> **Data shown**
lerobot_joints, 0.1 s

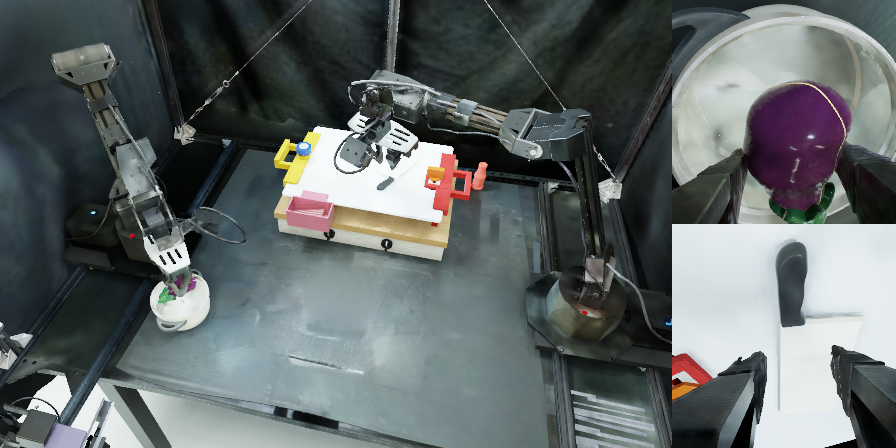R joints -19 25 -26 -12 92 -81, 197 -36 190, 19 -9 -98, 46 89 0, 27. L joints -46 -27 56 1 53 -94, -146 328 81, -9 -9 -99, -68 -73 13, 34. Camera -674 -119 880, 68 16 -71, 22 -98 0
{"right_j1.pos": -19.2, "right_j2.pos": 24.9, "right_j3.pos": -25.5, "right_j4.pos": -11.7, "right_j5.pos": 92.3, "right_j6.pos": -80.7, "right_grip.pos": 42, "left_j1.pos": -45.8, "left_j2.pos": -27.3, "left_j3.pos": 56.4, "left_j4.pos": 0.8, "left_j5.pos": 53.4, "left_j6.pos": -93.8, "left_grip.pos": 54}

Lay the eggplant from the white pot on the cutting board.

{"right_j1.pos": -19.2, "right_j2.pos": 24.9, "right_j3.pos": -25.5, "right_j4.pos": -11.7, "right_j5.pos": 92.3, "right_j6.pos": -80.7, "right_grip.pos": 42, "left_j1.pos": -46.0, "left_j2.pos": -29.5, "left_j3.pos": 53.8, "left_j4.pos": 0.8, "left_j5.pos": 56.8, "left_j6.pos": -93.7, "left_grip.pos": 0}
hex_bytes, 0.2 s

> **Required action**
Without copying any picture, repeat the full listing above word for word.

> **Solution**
lerobot_joints, 0.1 s

R joints -19 25 -26 -12 92 -81, 197 -36 190, 19 -9 -98, 46 89 0, 27. L joints -46 -27 56 1 53 -94, -146 328 81, -9 -9 -99, -68 -73 13, 34. Camera -674 -119 880, 68 16 -71, 22 -98 0
{"right_j1.pos": -19.2, "right_j2.pos": 24.9, "right_j3.pos": -25.5, "right_j4.pos": -11.7, "right_j5.pos": 92.3, "right_j6.pos": -80.7, "right_grip.pos": 42, "left_j1.pos": -45.8, "left_j2.pos": -27.3, "left_j3.pos": 56.4, "left_j4.pos": 0.8, "left_j5.pos": 53.4, "left_j6.pos": -93.8, "left_grip.pos": 54}

Lay the eggplant from the white pot on the cutting board.

{"right_j1.pos": -19.2, "right_j2.pos": 24.9, "right_j3.pos": -25.5, "right_j4.pos": -11.7, "right_j5.pos": 92.3, "right_j6.pos": -80.7, "right_grip.pos": 42, "left_j1.pos": -46.0, "left_j2.pos": -29.5, "left_j3.pos": 53.8, "left_j4.pos": 0.8, "left_j5.pos": 56.8, "left_j6.pos": -93.7, "left_grip.pos": 0}
hex_bytes, 0.2 s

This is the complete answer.